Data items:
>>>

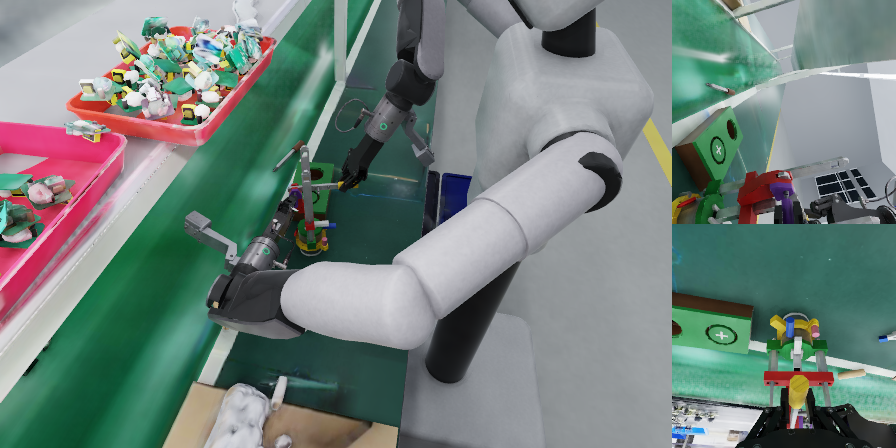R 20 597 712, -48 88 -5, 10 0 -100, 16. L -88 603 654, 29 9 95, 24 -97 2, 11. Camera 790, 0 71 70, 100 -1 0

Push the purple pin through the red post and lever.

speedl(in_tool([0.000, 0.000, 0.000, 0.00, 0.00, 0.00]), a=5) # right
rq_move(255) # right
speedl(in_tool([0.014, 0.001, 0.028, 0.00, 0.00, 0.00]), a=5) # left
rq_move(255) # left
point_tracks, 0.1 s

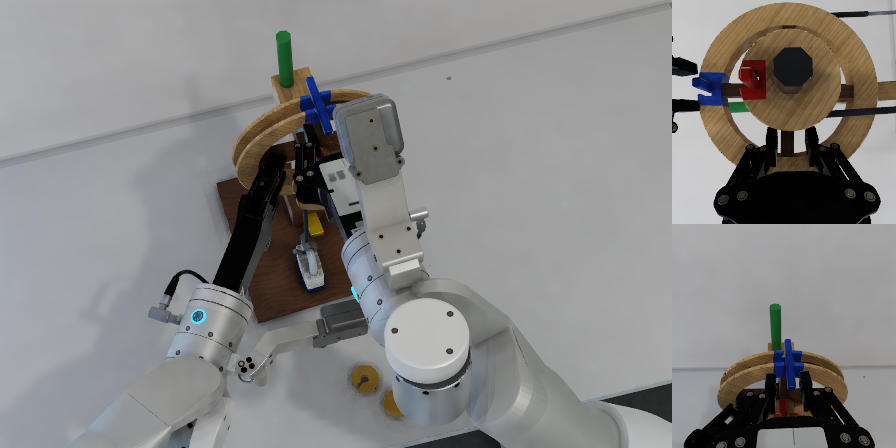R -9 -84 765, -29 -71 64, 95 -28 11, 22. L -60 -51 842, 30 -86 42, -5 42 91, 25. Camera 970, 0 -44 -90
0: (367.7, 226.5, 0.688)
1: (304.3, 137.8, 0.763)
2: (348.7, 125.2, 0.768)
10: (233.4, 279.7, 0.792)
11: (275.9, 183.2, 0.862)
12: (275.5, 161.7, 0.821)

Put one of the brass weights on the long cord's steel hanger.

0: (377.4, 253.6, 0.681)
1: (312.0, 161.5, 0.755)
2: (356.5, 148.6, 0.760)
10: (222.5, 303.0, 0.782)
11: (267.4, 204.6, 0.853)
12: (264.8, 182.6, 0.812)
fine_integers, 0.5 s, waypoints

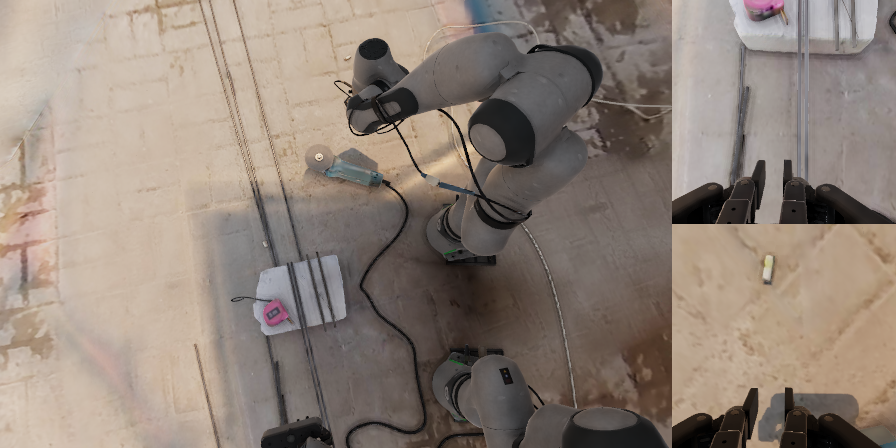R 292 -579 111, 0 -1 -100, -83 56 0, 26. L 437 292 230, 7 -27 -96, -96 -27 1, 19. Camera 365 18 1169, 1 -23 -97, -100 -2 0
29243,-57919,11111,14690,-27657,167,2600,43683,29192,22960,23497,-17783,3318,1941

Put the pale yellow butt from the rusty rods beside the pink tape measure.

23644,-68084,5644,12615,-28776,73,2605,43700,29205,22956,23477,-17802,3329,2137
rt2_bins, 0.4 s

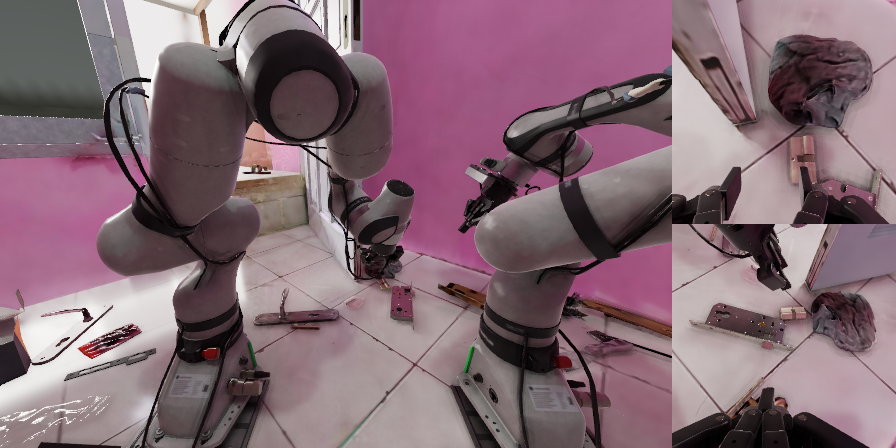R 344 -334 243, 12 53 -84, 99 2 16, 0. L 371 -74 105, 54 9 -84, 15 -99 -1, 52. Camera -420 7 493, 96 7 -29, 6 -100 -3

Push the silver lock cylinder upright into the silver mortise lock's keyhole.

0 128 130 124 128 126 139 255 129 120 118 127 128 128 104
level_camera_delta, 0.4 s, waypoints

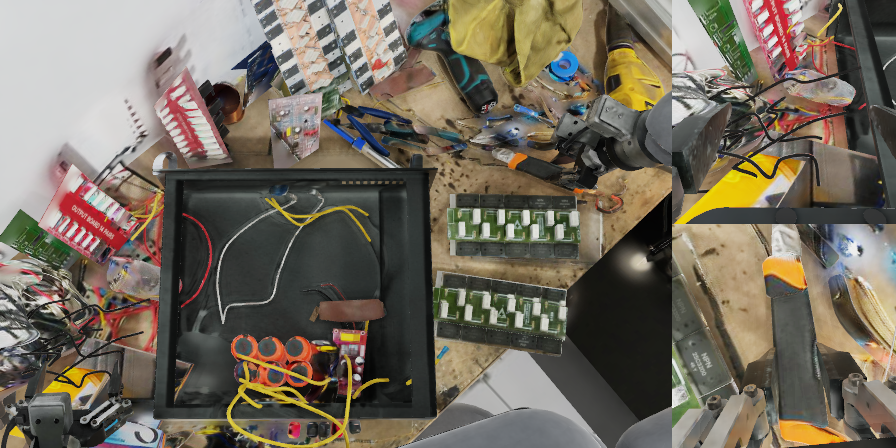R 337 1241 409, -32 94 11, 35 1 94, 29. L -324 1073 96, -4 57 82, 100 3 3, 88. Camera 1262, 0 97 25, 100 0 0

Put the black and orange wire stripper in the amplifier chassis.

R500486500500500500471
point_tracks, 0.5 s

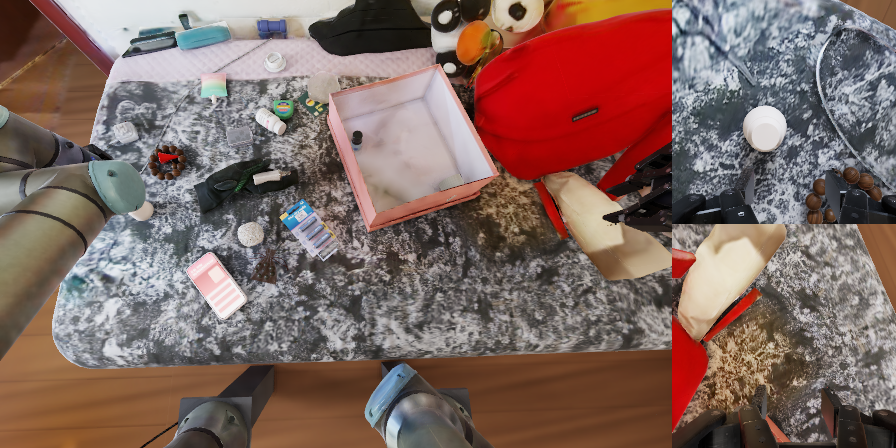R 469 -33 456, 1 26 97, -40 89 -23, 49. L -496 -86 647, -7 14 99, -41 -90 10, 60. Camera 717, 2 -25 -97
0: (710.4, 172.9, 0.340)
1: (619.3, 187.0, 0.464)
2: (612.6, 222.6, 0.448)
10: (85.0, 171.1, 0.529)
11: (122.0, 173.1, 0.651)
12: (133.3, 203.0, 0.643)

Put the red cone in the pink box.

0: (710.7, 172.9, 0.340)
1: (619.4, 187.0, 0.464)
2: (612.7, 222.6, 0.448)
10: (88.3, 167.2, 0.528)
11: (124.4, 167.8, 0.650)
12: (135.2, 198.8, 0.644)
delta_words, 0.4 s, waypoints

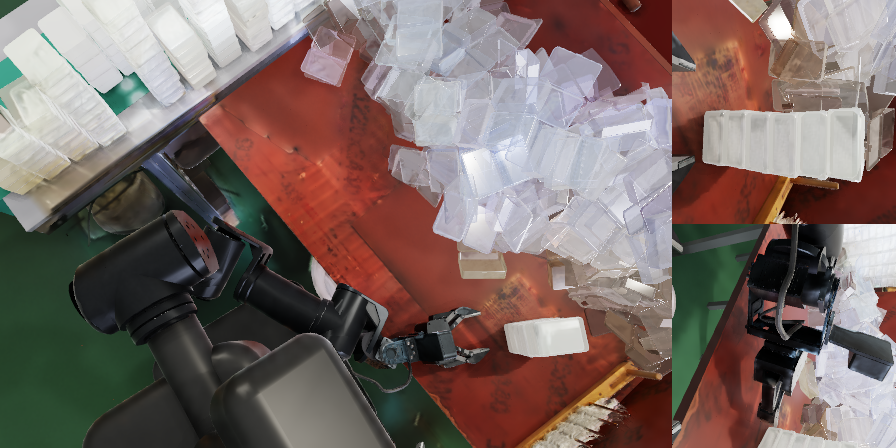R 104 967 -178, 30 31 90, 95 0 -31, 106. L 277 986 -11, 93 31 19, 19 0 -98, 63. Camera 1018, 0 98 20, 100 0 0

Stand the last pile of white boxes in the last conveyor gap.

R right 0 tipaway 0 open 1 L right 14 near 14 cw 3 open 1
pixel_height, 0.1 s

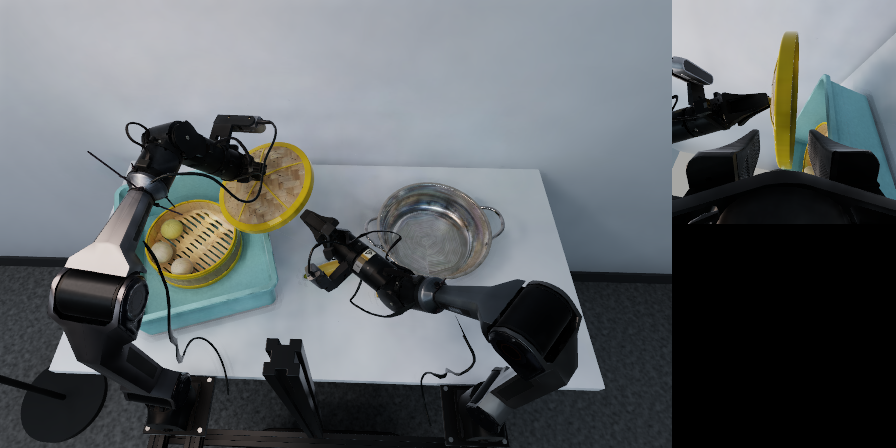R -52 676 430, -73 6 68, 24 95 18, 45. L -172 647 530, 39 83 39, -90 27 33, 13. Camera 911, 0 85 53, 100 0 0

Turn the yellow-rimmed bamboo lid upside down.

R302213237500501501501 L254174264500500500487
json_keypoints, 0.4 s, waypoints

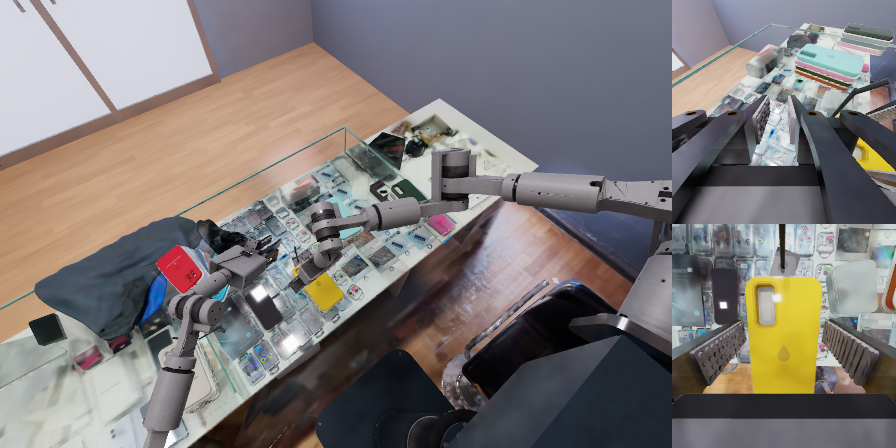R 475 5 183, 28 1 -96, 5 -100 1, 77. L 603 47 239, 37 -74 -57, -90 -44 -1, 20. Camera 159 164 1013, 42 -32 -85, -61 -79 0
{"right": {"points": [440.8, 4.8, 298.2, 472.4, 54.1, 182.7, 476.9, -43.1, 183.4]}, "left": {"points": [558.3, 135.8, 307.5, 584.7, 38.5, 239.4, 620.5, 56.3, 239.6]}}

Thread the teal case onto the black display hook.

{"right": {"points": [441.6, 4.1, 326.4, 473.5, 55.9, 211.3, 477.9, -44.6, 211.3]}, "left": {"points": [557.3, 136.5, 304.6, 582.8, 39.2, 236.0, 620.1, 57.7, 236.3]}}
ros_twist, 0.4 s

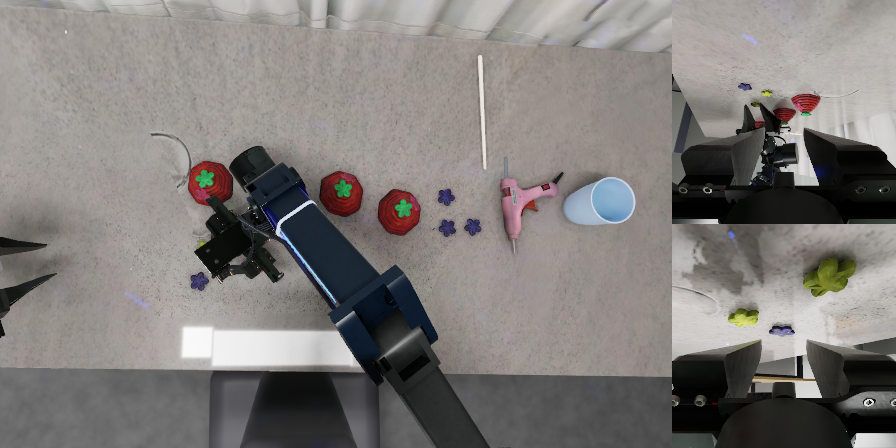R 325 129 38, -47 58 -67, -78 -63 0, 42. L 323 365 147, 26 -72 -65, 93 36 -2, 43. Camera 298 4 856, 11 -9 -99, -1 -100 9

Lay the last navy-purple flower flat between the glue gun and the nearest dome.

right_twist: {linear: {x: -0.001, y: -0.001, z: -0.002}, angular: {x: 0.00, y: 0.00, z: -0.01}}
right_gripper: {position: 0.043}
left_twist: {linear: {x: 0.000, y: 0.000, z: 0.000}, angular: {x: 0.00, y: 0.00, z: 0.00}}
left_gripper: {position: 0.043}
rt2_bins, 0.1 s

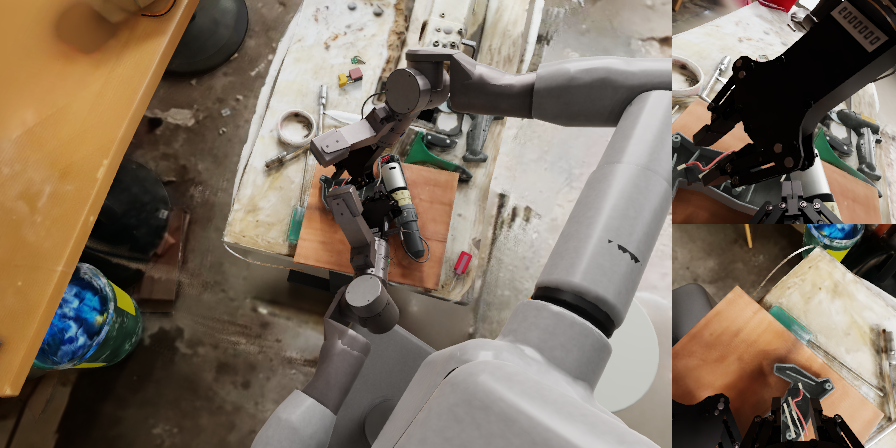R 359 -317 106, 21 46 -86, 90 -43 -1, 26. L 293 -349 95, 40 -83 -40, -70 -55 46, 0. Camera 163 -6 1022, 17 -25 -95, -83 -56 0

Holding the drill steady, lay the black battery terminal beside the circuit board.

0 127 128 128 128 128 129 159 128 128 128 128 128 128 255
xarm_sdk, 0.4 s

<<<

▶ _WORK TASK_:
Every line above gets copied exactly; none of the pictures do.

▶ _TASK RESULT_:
R 20 597 712, -48 88 -5, 10 0 -100, 16. L -88 603 654, 29 9 95, 24 -97 2, 11. Camera 790, 0 71 70, 100 -1 0

Push the purple pin through the red post and lever.

speedl(in_tool([0.000, 0.000, 0.000, 0.00, 0.00, 0.00]), a=5) # right
rq_move(255) # right
speedl(in_tool([0.014, 0.001, 0.028, 0.00, 0.00, 0.00]), a=5) # left
rq_move(255) # left
point_tracks, 0.1 s

R -9 -84 765, -29 -71 64, 95 -28 11, 22. L -60 -51 842, 30 -86 42, -5 42 91, 25. Camera 970, 0 -44 -90
0: (367.7, 226.5, 0.688)
1: (304.3, 137.8, 0.763)
2: (348.7, 125.2, 0.768)
10: (233.4, 279.7, 0.792)
11: (275.9, 183.2, 0.862)
12: (275.5, 161.7, 0.821)

Put one of the brass weights on the long cord's steel hanger.

0: (377.4, 253.6, 0.681)
1: (312.0, 161.5, 0.755)
2: (356.5, 148.6, 0.760)
10: (222.5, 303.0, 0.782)
11: (267.4, 204.6, 0.853)
12: (264.8, 182.6, 0.812)
fine_integers, 0.5 s, waypoints

R 292 -579 111, 0 -1 -100, -83 56 0, 26. L 437 292 230, 7 -27 -96, -96 -27 1, 19. Camera 365 18 1169, 1 -23 -97, -100 -2 0
29243,-57919,11111,14690,-27657,167,2600,43683,29192,22960,23497,-17783,3318,1941

Put the pale yellow butt from the rusty rods beside the pink tape measure.

23644,-68084,5644,12615,-28776,73,2605,43700,29205,22956,23477,-17802,3329,2137
rt2_bins, 0.4 s

R 344 -334 243, 12 53 -84, 99 2 16, 0. L 371 -74 105, 54 9 -84, 15 -99 -1, 52. Camera -420 7 493, 96 7 -29, 6 -100 -3

Push the silver lock cylinder upright into the silver mortise lock's keyhole.

0 128 130 124 128 126 139 255 129 120 118 127 128 128 104
level_camera_delta, 0.4 s, waypoints

R 337 1241 409, -32 94 11, 35 1 94, 29. L -324 1073 96, -4 57 82, 100 3 3, 88. Camera 1262, 0 97 25, 100 0 0

Put the black and orange wire stripper in the amplifier chassis.

R500486500500500500471
point_tracks, 0.5 s

R 469 -33 456, 1 26 97, -40 89 -23, 49. L -496 -86 647, -7 14 99, -41 -90 10, 60. Camera 717, 2 -25 -97
0: (710.4, 172.9, 0.340)
1: (619.3, 187.0, 0.464)
2: (612.6, 222.6, 0.448)
10: (85.0, 171.1, 0.529)
11: (122.0, 173.1, 0.651)
12: (133.3, 203.0, 0.643)

Put the red cone in the pink box.

0: (710.7, 172.9, 0.340)
1: (619.4, 187.0, 0.464)
2: (612.7, 222.6, 0.448)
10: (88.3, 167.2, 0.528)
11: (124.4, 167.8, 0.650)
12: (135.2, 198.8, 0.644)
delta_words, 0.4 s, waypoints

R 104 967 -178, 30 31 90, 95 0 -31, 106. L 277 986 -11, 93 31 19, 19 0 -98, 63. Camera 1018, 0 98 20, 100 0 0

Stand the last pile of white boxes in the last conveyor gap.

R right 0 tipaway 0 open 1 L right 14 near 14 cw 3 open 1
pixel_height, 0.1 s

R -52 676 430, -73 6 68, 24 95 18, 45. L -172 647 530, 39 83 39, -90 27 33, 13. Camera 911, 0 85 53, 100 0 0

Turn the yellow-rimmed bamboo lid upside down.

R302213237500501501501 L254174264500500500487
json_keypoints, 0.4 s, waypoints

R 475 5 183, 28 1 -96, 5 -100 1, 77. L 603 47 239, 37 -74 -57, -90 -44 -1, 20. Camera 159 164 1013, 42 -32 -85, -61 -79 0
{"right": {"points": [440.8, 4.8, 298.2, 472.4, 54.1, 182.7, 476.9, -43.1, 183.4]}, "left": {"points": [558.3, 135.8, 307.5, 584.7, 38.5, 239.4, 620.5, 56.3, 239.6]}}

Thread the teal case onto the black display hook.

{"right": {"points": [441.6, 4.1, 326.4, 473.5, 55.9, 211.3, 477.9, -44.6, 211.3]}, "left": {"points": [557.3, 136.5, 304.6, 582.8, 39.2, 236.0, 620.1, 57.7, 236.3]}}
ros_twist, 0.4 s

R 325 129 38, -47 58 -67, -78 -63 0, 42. L 323 365 147, 26 -72 -65, 93 36 -2, 43. Camera 298 4 856, 11 -9 -99, -1 -100 9

Lay the last navy-purple flower flat between the glue gun and the nearest dome.

right_twist: {linear: {x: -0.001, y: -0.001, z: -0.002}, angular: {x: 0.00, y: 0.00, z: -0.01}}
right_gripper: {position: 0.043}
left_twist: {linear: {x: 0.000, y: 0.000, z: 0.000}, angular: {x: 0.00, y: 0.00, z: 0.00}}
left_gripper: {position: 0.043}
rt2_bins, 0.1 s

R 359 -317 106, 21 46 -86, 90 -43 -1, 26. L 293 -349 95, 40 -83 -40, -70 -55 46, 0. Camera 163 -6 1022, 17 -25 -95, -83 -56 0

Holding the drill steady, lay the black battery terminal beside the circuit board.

0 127 128 128 128 128 129 159 128 128 128 128 128 128 255
xarm_sdk, 0.4 s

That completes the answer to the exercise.